Work plays an important role in people’s lives. It often covers a substantial part of a life time and has a clear impact on one’s position in society and one’s wellbeing. The third component in the research of AIAS-HSI relates to the role work plays in people’s lives and how various aspects are valued (i.e. work-related values), as well as the extrinsic and intrinsic quality of work and inequalities therein (i.e. work-related outcomes). The research includes an examination of the interplay or dynamics between values and outcomes: do people manage to realise their work-related values, how do individuals evaluate outcomes and do (objective or subjective) outcomes affect values? Work-related values and outcomes do not only concern the labour force. Next to workers, entrepreneurs, employers, collective actors and society at large may hold different values and thrive on different outcomes. The values of various actors may contrast or correspond with each other and regulation may enhance or defer the realisation of values for different groups.
The changes that occur in today’s labour markets are accompanied by changing employment patterns in many advanced economies, disrupting established forms of labour market regulation and social protection in Europe. The rise of non-standard work is associated with a decrease in work and income security, employability, workers’ representation and equality of opportunities. Put differently: the flexibilisation of the labour market is likely to change both the elements people consider important (values) and the quality of work and inequalities therein (outcomes). But changing perspectives on gender roles, the impact on work from new technologies, globalisation, et cetera are also likely to change the role of work in people’s lives, the evaluation of various work aspects (values) and the quality and inequality of work (outcomes). Moreover, new values may emerge, such as an increased preference for autonomy, work-life-balance, flexibility and the right to be unreachable, and the workplace may increasingly become a central social institution. If more people do not realise their work-related values or differ in their opportunities for realising these values, this may lead to larger inequalities on the labour market and in society at large and may call for (new or changed) regulation.

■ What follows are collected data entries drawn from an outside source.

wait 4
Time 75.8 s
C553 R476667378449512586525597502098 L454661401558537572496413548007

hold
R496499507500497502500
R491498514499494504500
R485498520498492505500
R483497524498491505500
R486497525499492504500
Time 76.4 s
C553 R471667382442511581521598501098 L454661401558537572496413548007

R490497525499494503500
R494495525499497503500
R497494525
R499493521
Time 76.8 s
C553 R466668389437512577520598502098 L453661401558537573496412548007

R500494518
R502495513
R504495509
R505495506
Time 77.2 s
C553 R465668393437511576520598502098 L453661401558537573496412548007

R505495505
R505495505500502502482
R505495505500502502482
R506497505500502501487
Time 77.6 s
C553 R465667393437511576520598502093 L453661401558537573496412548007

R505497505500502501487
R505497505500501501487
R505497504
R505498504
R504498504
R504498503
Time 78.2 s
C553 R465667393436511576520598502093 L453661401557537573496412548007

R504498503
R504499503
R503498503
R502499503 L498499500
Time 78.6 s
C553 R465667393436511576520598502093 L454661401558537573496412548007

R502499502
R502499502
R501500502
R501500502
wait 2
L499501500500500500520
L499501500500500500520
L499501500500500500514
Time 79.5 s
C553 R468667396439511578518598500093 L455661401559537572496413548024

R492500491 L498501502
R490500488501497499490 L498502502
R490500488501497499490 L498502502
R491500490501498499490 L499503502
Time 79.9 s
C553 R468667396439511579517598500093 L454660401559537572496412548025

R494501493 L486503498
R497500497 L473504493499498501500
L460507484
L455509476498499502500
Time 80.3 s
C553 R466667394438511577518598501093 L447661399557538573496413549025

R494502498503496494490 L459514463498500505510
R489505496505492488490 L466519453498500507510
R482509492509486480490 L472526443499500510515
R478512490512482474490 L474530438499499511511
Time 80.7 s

Part of the research is intended to help us gain more evidence-based insight into work-related values and outcomes for workers, employers and society. Legal research examines which values for workers and employers are anchored in national law and international (treaty) law and how these two sources of fundamental values relate to each other. Social research investigates which values are considered important by various stakeholders and how the quality of work changes over time. In addition, the research focuses on how work-related values and outcomes are related to individual and work characteristics, the organisational context in which work is conducted and the impact both formal and informal institutions have. Research findings in this area may lay a more factual foundation for the normative dimension of (legal) research.